Jeffrey Tarrant |
It’s safe to say Jeffrey Tarrant is a betting man. In 2008, Protégé Partners, a $2 billion fund-of-funds firm set up by CEO and CIO Tarrant and then-co-CIO and co-founder Ted Seides, accepted Warren Buffett’s $1 million wager that over ten years and after fees, costs and expenses, Protégé’s selection of five funds of funds (not associated with Protégé) would beat the Berkshire Hathaway chief’s chosen S&P 500 index fund, Vanguard 500 Index Fund Admiral Shares. It wasn’t his first bet on the hedge fund industry. In 1985, after graduating from Harvard Business School, Tarrant took a chance on the then-fledgling asset class, dedicating his career to investing with hedge fund managers, managing the assets of billionaire families and setting up a fund of hedge funds for the Investment Fund for Foundations. Since 2002, Tarrant has been betting on the next generation of hedge fund managers, seeding emerging funds and investing with small, specialized managers through Protégé Partners. The firm’s name reflects the founders’ interest in discovering young talent mentored by some of the most skilled hedge funds in the world. Tarrant, who is sole CIO of the firm since Seides’ departure last June, spoke with Alpha about where he’s laying his cards in 2016.
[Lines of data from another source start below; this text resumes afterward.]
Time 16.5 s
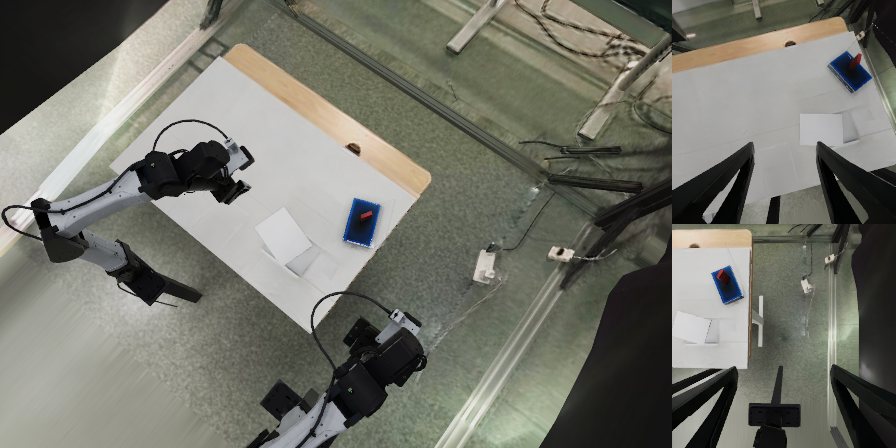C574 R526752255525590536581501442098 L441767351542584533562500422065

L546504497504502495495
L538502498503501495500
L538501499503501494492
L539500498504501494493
Q. Why does Protégé Partners prefer investing in small hedge funds and emerging managers? How does Protégé Partners provide value for investors? A. Investing with small managers is a good complement to investing with large managers. They coexist nicely together and offer diversification. When it comes to smaller managers, it’s harder for clients to separate the wheat from the chaff because there are so many more smaller managers to select from than there are larger managers. Roughly 85 percent of the capital in the industry is with large managers and 15 percent is with smaller managers. There are about 350 managers that manage that 85 percent and 7,000 that manage the other 15 percent. All we focus on is the smaller manager side.
Q. What is your vision for the firm following Ted Seides’ departure?
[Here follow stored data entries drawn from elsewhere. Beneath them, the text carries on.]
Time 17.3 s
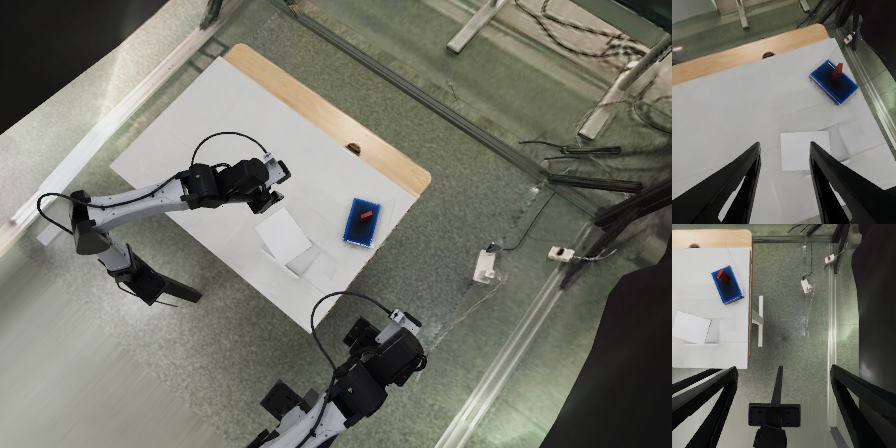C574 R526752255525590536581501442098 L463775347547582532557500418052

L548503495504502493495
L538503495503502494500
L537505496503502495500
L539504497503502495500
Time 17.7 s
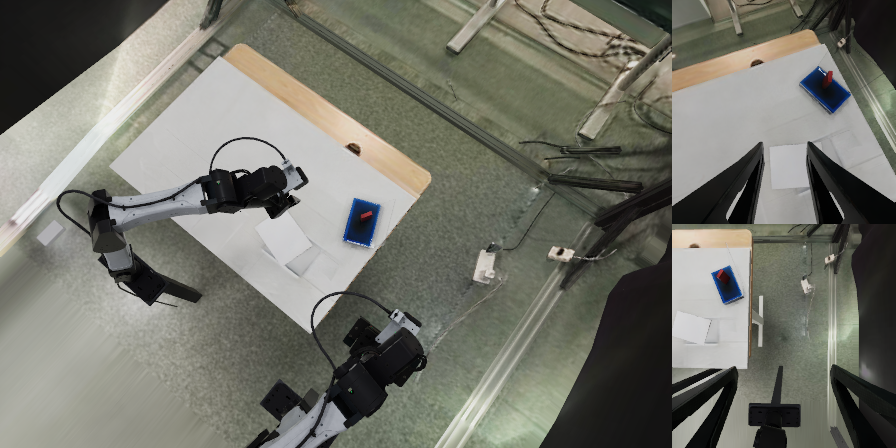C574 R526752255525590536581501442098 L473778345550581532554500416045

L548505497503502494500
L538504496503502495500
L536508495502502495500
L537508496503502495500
A. Since mid-last year we’ve been trying to generate returns outside the traditional beta in the equity and credit markets while still maintaining liquidity - finding market-independent returns. I want our investment team to work on a collaborative basis, where people have a specialty and bring their specific skills as a sub-portfolio manager to introduce different ideas. I can tap the skill sets of those more quantitatively qualified or more regionally focused to have the right team to support me as the sole CIO.
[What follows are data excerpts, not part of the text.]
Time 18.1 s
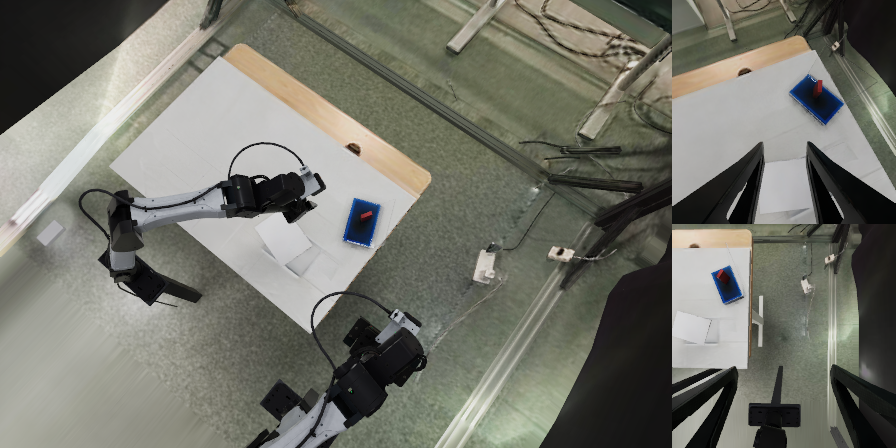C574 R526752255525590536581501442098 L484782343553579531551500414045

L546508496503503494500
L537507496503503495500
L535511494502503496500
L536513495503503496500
Q. Has it been harder to find investment opportunities following the dip in new fund launches last year?
A. There’s no lack of opportunities. I think they are going to increase. Many of the big multistrategy hedge funds performed poorly last year. But teams inside these organizations might consistently perform well despite the performance of the organization at large. The compensation of some high-performing teams will be reduced because of incentive fee netting, forcing them to consider becoming independent. Because of that, we’ll see a lot of spin-outs this year.
Q. Where do you see the most exciting investment opportunities?
A. We’re discovering a lot of talent in Asia. The capital markets are also very interesting there. The difference between the top and bottom quartile of stocks has been roughly 25 percent over the past few years, and in the U.S. it has been about half that. That range between top and bottom quartiles creates a big opportunity set. The hedge fund indexes in Asia are outperforming the local capital markets significantly. There’s a lot less analyst coverage over in Asia than there is here, and the markets are less efficient. The ability to borrow securities and go short in Asia has skyrocketed.
Q. Eight years into the wager with Warren Buffett, Protégé’s index of funds of funds trails Buffett’s S&P 500 index fund. Do you anticipate a comeback?
A. We have two years left in the bet. We know the compound annual rate of return that the fund of funds portfolio would have to produce over the next two years and the rate of return loss by the Vanguard Fund for Protégé to win the bet. If the S&P 500 declines by 8 percent annually over the next two years and the funds of funds are up by 8 percent this year and next, we win the bet. We only have another 23 months, and where is the S&P 500 today? It’s down 8 percent. I don’t give up until the fat lady sings.